2話 夜に見える影は。
「じゃ、月くんが来てくれたことを祝って乾杯!」
「「「乾杯!」」」
音頭をとったお父さんに合わせてグラスをつき合わせる。
「いやー、それにしても1ヶ月遅れるなんて災難だったなぁ。月くん」
黙々とお寿司を頬張っているとお父さんがそう言った。
「はい。僕も、聞かされた時は驚きました」
月はにこやかな笑みを浮かべて答える。私といる時とは大違い。いつもはまるで私を煽るような、からかうような目でみてくるのにさ。
「そうかそうか。今日はゆっくり休んで、明日に備えなさい。天、明日から学校だよな?」
「うん。そうだよ。月を職員室に案内するようにって言われてる」
私はお父さんに尋ねられて金曜日の先生の会話を思い出す。
「おーい、」
「まぁ。本当は私がついていけたらいいのだけど」
「お母さんは明日、おじいちゃんの所へ行くんでしょ。大丈夫だよ私に任せて! ……ゴホッゴホッ」
ドンと強く胸を叩きすぎたせいでむせる。お母さんが心配だわという目で私を見ていた。
夜、私は喉の乾きで目が覚め、水を飲もうと台所に向かう。
冷蔵庫からお茶を取り出しコップに注ぐ。
冷たいお茶が喉を潤す。
全て飲みきり、コップを流しにおく。
ふと、窓の方をむくと、ゆらっと動く影が窓の外に見えた。
一瞬、幽霊の類かと思ったけど、すぐに彼らには影が映らないことを思い出す。
……幽霊じゃないなら人?
サーっと全身から血の気が引いていく。
こんなことなら、幽霊の方が数百倍マシだった。まぁ、幽霊に恐怖を感じたことはそんなにないけど。

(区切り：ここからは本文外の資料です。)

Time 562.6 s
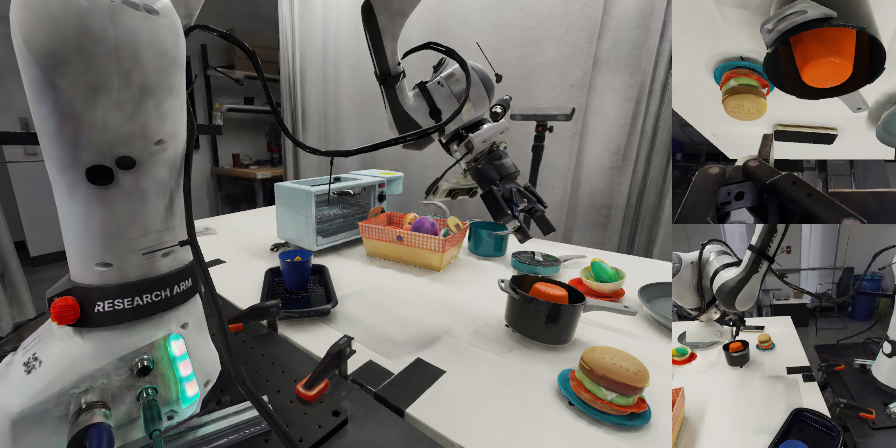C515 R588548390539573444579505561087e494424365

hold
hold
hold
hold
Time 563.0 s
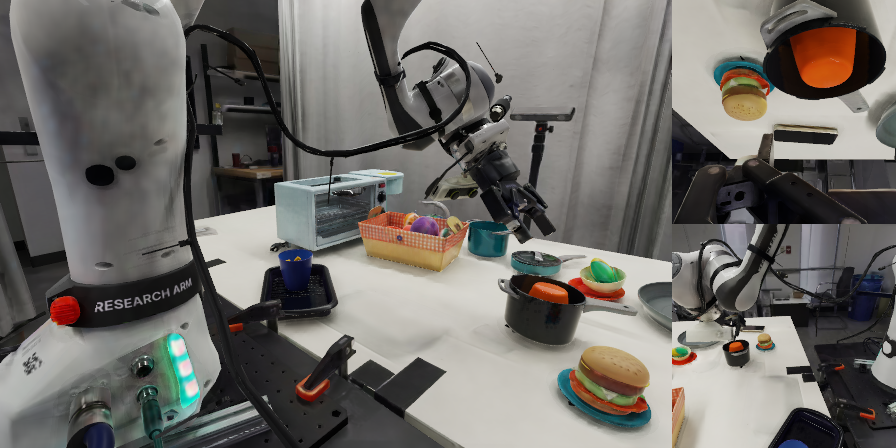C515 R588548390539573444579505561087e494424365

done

最近、神社のお賽銭を盗む人がいるって言う話も聞くし……。
もし泥棒だったら、大変だよね。
ええい!度胸だっ。
私は台所の下から懐中電灯を取り出し、途中の物置で木刀を回収する。
これでも、剣道と柔道を月のお父さんから習っていて、筋がいいと褒められたこともあるんだから。
玄関で丈夫な靴を履き、恐る恐る外へ出る。
右手に進み、先程の窓の前まで進む。
確か、影はこっちの方にあったはず……。
角から少し顔をのぞかせ、辺りを伺う 。
次の瞬間、私は拍子抜けした。
「月……?」
「えっ、天⁈ なんで」
驚いた様子で影の正体―――月が振り返る。
「その、外に影が見えて。気になってつい」
「つい。って」
「で、でも月でよかった〜。何してたの?」
ギュインと月の眉毛が上がりそうな気配がし、私は即座に話題を変える。
月は怒ると結構長い間怒るから、面倒くさい。
「ただ、月を見てただけだよ。ほら今日は満月だから」
呆れたようにそう言って月は空を指す。
そこには神々しく輝く、麗な丸い月があった。
「わ、ほんとだ。キレー」
「だろ」
周りには高い高層ビルや街頭がない境内だからそこその美しさが一際輝いている。
ふわりと風が吹き、体に張り付く熱気を取り払っていく。
「ああ。本当に今日の月はいい」
そう言って月は微笑む。心なしか月の目の色が紫色に見えた気がした。
しばらく、二人で月を見ていた。
「そろそろ戻ろうか。ほら、夏が近づいてきたとはいえど冷えてるしさ」
「そうだね。戻ろうか」
さっき感じた疑問に蓋をし、月と家に帰る。
給湯器と家のあいだに隠した木刀が月に見つからないように注意しながら。